Turkey,  economically one of the fast growing countries in the world, second after China, is a place where there are a lot of possibilities to invest. Telecom and ICT (computers) business is going and growing well. But also textile, food sector, tourism and transportation sector is doing good!
The housing construction sector in Turkey is also doing very well. In the last years the Turkish government has made the mortgage for buying houses easier. Turkish people can get credit from the bank to pay their mortgage for their house.
Even people who couldn’t afford to buy a house have now the possibility to have their own house.
The country is in a positive mood and everywhere you look you see people who take the advantage to invest in the country but also in their own future! The foreigners have also this possibility to invest. They are welcome!
Before you invest I advise you to know what you want and do your research first. You can get information at the Turkish government or the Turkish consulates in the different countries in the world. But you can also ask to some Turkish organisations/companies or Turkish people you know. If you want, there is enough information to be found.
After you made your mind and got the needed information you can take your chance.  If you do it right you have nothing to lose. Don’t wait too long because you can miss the train!
One tip: Turkish people can be a show off (they like to buy chic and luxury things, which can be expensive) and they like electronics and fashion!

Economic View


Turkey has the world's 15th largest GDP-PPP[ and 17th largest nominal GDP. The country is a founding member of the OECD and the G-20 major economies. During the first six decades of the republic, between 1923 and 1983, Turkey has mostly adhered to a quasi-statist approach with strict government planning of the budget and government-imposed limitations over private sector participation, foreign trade, flow of foreign currency, and foreign direct investment. However, in 1983 Prime Minister Turgut Özal initiated a series of reforms designed to shift the economy from a statist, insulated system to a more private-sector, market-based model.
The reforms, combined with unprecedented amounts of foreign loans, spurred rapid economic growth; but this growth was punctuated by sharp recessions and financial crises in 1994, 1999 (following the earthquake of that year), and 2001; resulting in an average of 4% GDP growth per annum between 1981 and 2003. Lack of additional fiscal reforms, combined with large and growing public sector deficits and widespread corruption, resulted in high inflation, a weak banking sector and increased macroeconomic volatility. Since the economic crisis of 2001 and the reforms initiated by the finance minister of the time, Kemal Derviş, inflation has fallen to single-digit numbers, investor confidence and foreign investment have soared, and unemployment has fallen.
Turkey has gradually opened up its markets through economic reforms by reducing government controls on foreign trade and investment and the privatisation of publicly owned industries, and the liberalisation of many sectors to private and foreign participation has continued amid political debate. The public debt to GDP ratio, while well below its levels during the recession of 2001, reached 46% in 2010 Q3. The GDP growth rate from 2002 to 2007 averaged 7%, which made Turkey one of the fastest growing economies in the world during that period. However, growth slowed to 1% in 2008, and in 2009 the Turkish economy was affected by the global financial crisis, with a recession of 5%. The economy was estimated to have returned to 8% growth in 2010.
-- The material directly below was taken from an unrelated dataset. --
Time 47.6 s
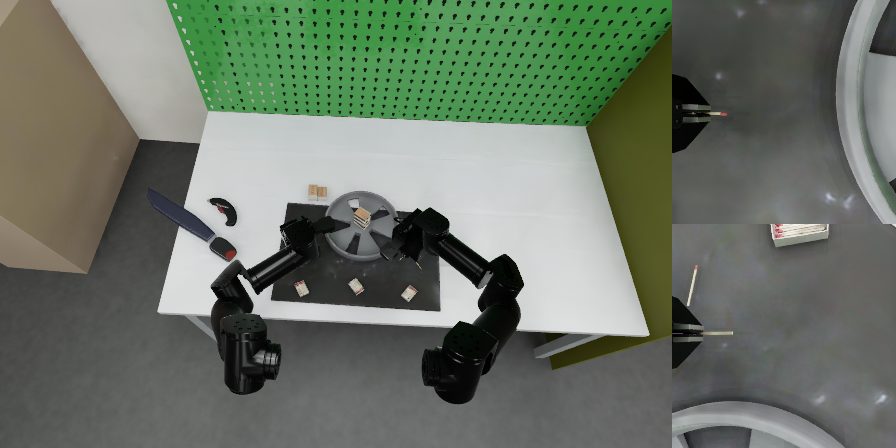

In the early years of this century the chronically high inflation was brought under control and this led to the launch of a new currency, theTurkish new lira, on 1 January 2005, to cement the acquisition of the economic reforms and erase the vestiges of an unstable economy. On 1 January 2009, the new Turkish lira was renamed once again as theTurkish lira, with the introduction of new banknotes and coins. As a result of continuing economic reforms, inflation dropped to 8% in 2005, and the unemployment rate to 10%.
One of the fastest growing airline companies in the world, Turkish Airlineswon Europe's Best Airline and Southern Europe's Best Airline awards.
Turkey's economy is becoming more dependent on industry in major cities, mostly concentrated in the western provinces of the country, and less on agriculture. However, traditional agriculture is still a major pillar of the Turkish economy. In 2010, the agricultural sector accounted for 9% of GDP, while the industrial sector accounted for 26% and the services sector 65%.However, agriculture still accounted for 24.7% of employment. In 2004, it was estimated that 46% of total disposable income was received by the top of 20% income earners, while the lowest 20% received 6%.According to Eurostat data, Turkish PPS GDP per capita stood at 49% of the EU average in 2010.
Turkish brands like Beko and Vestel are among the largest producers ofconsumer electronics and home appliances in Europe.
Turkey has taken advantage of the European Union – Turkey Customs Union, signed in 1995, to increase its industrial production destined for exports, while at the same time benefiting from EU-origin foreign investment into the country. Turkey now has also opportunity of a free trade agreement with the European Union (EU) – without full membership – that allows it to manufacture for tarif-free sale throughout the EU market.
By 2009 exports were $110 bn and in 2010 it was $117 bn (main export partners in 2009: Germany 10%, France 6%, UK 6%, Italy 6%, Iraq 5%). However larger imports, which amounted to $166 billion in 2010, threatened the balance of trade (main import partners in 2009: Russia 14%, Germany 10%, China 9%, US 6%, Italy 5%, France 5%).
After years of low levels of foreign direct investment (FDI), Turkey succeeded in attracting $22 billion in FDI in 2007 and is expected to attract a higher figure in following years. A series of large privatisations, the stability fostered by the start of Turkey's EU accession negotiations, strong and stable growth, and structural changes in the banking, retail, and telecommunications sectors have all contributed to a rise in foreign investment.

Turkish Economy



Turkey’s economy recorded impressive 8.8% growth in the second quarter (in 2010), following revised first quarter growth of 11.6%. Turkey’s GDP performed well, despite in the Euro zone and US, thanks to domestic demand and private sector investment spending, and also on the production side, due to respective construction and wholesale & retail investment increases as well financial intermediaries.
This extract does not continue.